Collagenase Treatment of Chick Heart and Thyroid

S. Robert Hilfer

Publisher Summary

This chapter provides an overview of procedure for collagenase treatment of chick heart and thyroid. Collagenase is available from a number of chemical supply houses as a crude preparation and in purified form from at least one source. Enzymatic dissociation with collagenase and collagenase-containing mixtures has become the method of choice for the preparation of clonal cell cultures because it seems to cause the least damage to cells and allows the greatest plating efficiencies. The procedure discussed in the chapter produces viable single cell suspensions from both heart muscle and thyroid at a wide range of embryonic ages.
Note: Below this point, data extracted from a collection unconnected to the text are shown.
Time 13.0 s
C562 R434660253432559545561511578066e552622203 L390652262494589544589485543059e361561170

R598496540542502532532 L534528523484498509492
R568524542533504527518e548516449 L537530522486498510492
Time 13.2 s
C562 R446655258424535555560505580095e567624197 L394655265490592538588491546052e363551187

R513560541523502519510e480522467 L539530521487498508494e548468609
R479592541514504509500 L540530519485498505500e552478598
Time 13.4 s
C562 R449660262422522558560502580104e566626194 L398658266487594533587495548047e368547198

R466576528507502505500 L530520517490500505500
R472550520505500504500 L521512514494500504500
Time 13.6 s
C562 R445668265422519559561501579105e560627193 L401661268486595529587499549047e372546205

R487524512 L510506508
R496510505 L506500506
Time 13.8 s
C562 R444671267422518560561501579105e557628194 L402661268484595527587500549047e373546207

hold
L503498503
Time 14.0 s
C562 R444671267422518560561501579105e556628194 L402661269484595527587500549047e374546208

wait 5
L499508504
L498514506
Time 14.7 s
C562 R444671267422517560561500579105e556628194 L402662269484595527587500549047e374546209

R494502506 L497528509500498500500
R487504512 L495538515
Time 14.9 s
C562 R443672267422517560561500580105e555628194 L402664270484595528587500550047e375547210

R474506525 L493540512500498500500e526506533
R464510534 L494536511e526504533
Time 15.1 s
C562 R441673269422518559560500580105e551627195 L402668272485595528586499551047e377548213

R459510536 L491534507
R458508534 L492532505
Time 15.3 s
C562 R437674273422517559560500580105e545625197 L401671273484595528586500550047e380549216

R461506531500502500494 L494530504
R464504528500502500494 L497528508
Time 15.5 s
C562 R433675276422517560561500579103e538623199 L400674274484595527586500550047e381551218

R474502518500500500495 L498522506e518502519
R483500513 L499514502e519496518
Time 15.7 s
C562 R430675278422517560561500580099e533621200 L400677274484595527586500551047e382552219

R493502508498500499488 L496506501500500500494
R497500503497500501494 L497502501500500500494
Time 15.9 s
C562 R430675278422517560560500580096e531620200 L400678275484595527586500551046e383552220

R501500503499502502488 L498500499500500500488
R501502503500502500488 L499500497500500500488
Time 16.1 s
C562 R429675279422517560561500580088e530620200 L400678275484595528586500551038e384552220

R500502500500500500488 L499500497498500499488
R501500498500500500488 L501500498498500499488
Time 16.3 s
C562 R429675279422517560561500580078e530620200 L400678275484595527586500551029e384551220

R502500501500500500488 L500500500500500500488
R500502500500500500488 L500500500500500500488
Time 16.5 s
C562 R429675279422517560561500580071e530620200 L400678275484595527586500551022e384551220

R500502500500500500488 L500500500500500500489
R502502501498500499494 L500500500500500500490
A higher percentage of the thyroid cells seem to attach after CTC (0.25% collagenase, 0.1% trypsin and 10.0% chicken serum), but the yield and the rapid increase in cell numbers indicate that collagenase alone is better for thyroid cells. The plating efficiencies of the clonal cultures support this conclusion. It should be noted that the difference in cell structure does not seem to be significant for the survival although it might explain the difference in initial attachment.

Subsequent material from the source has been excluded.